I had the exact same age gaps as you do, also the surprise third one only just over a year after the second. It was insane. My middle child is very full on, she is now diagnosed ASD/ADHD and she was a very difficult to manage toddler. I simply didn’t take them out by myself for a long time as it was frankly impossible.

I used to manage the preschool runs by allowing absolutely loads of time to get there, as I found this really reduced my stress which helped everyone. Like yours my younger ones would scream in a buggy, so I carried youngest in a back pack carrier and middle one had a ladybird bag back back with reins attached. I wouldn’t say she was totally happy about wearing it BUT it had to be as she would have gone under a bus otherwise, she was a major flight risk. I just had to be really firm about it and accept that some days it would take literally an eternity to get from the car to the school gate.

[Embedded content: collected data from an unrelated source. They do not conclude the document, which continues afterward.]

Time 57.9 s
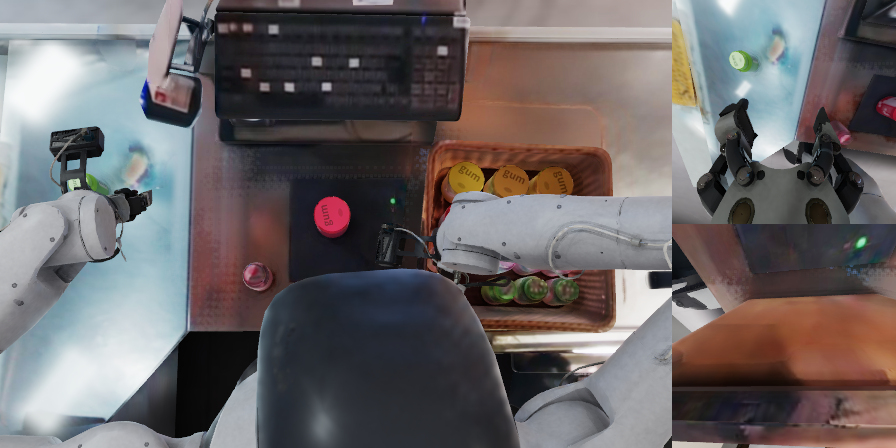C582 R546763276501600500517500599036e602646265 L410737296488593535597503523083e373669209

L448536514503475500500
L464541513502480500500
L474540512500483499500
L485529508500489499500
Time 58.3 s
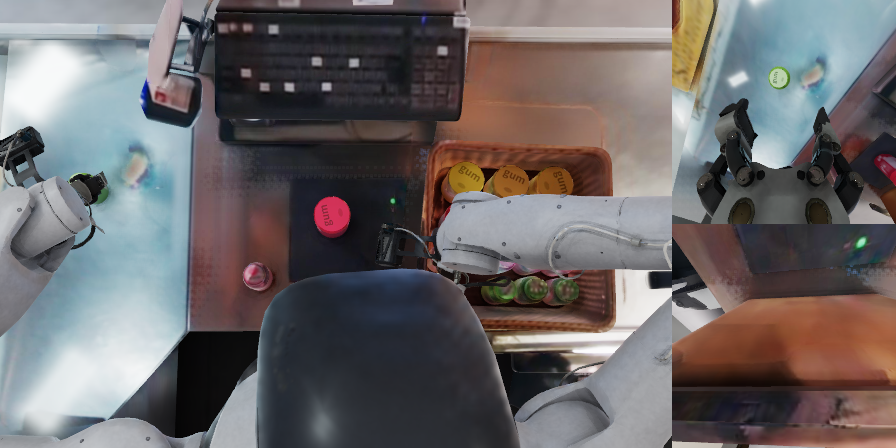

Our most successful activities were all in our garden, picnics (can be just biscuits!) pavement chalks, I had an old baby bath we used to wash cars, toys etc. also a mud kitchen was brilliant, doesn’t have to be anything fancy, a few old pots and utensils will do. Mine also watched an insane amount of peppa pig so that I could do something with my eldest for a moment too!
we were lucky that we had a nice small soft play nearby, so we would do that for an hour when we could both go. Literally nothing else, parks beach etc were a total nightmare. We also came home early from many holidays as it was just too hard.

How on Earth you’re managing to work nights during this phase I have no idea, you deserve a medal. Give yourself a break, you sound a wonderful mum who is absolutely doing her best. It is really hard, outings do get easier with time, until then just be kind to yourself. Your kids will have a better time enjoying their garden with you relaxed and happy. Happy mum = happy kids. 🥰

Gymnopedie · 20/10/2024 22:52

Nursery don’t have a problem with them so it must be my shit parenting.

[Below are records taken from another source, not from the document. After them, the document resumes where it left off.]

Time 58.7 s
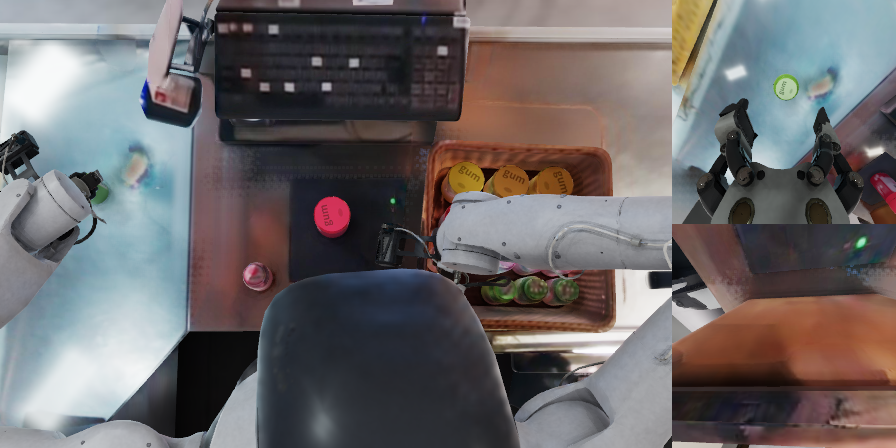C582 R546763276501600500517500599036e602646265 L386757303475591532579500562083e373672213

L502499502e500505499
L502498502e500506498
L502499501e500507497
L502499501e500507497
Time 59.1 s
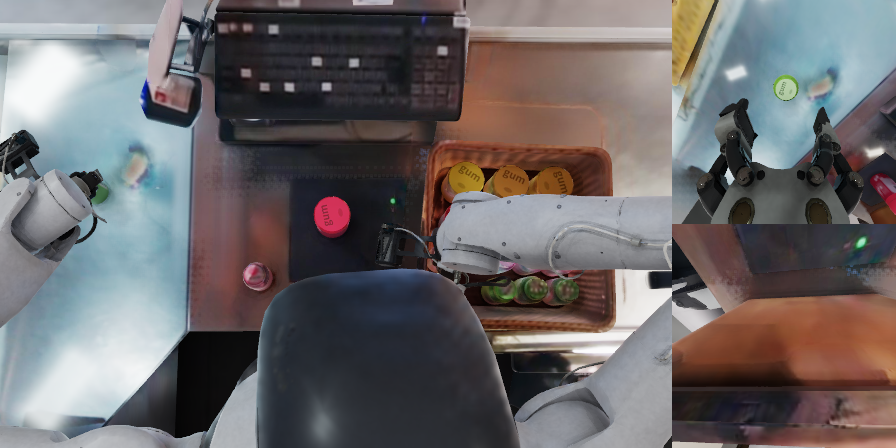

OP please don't think like that. They're at an age where they don't really know how to express themselves, but even they will recognise that their relationship with the nursery staff is different to the relationship they have with you, and that their relationship with the other children is different to the one they have with their siblings.

Believe all the PPs telling you it's not you it's them.

OddityOddityOdd · 20/10/2024 22:54

Well all this making memories stuff is crap really, it's only the parents that remember anything. My adult children can hardly recall anywhere we went on holidays, days out etc. so give yourself an easier time. Stay home, go to the park, anything that's cheap, easy and doesn't involve high expectations and lots of cash.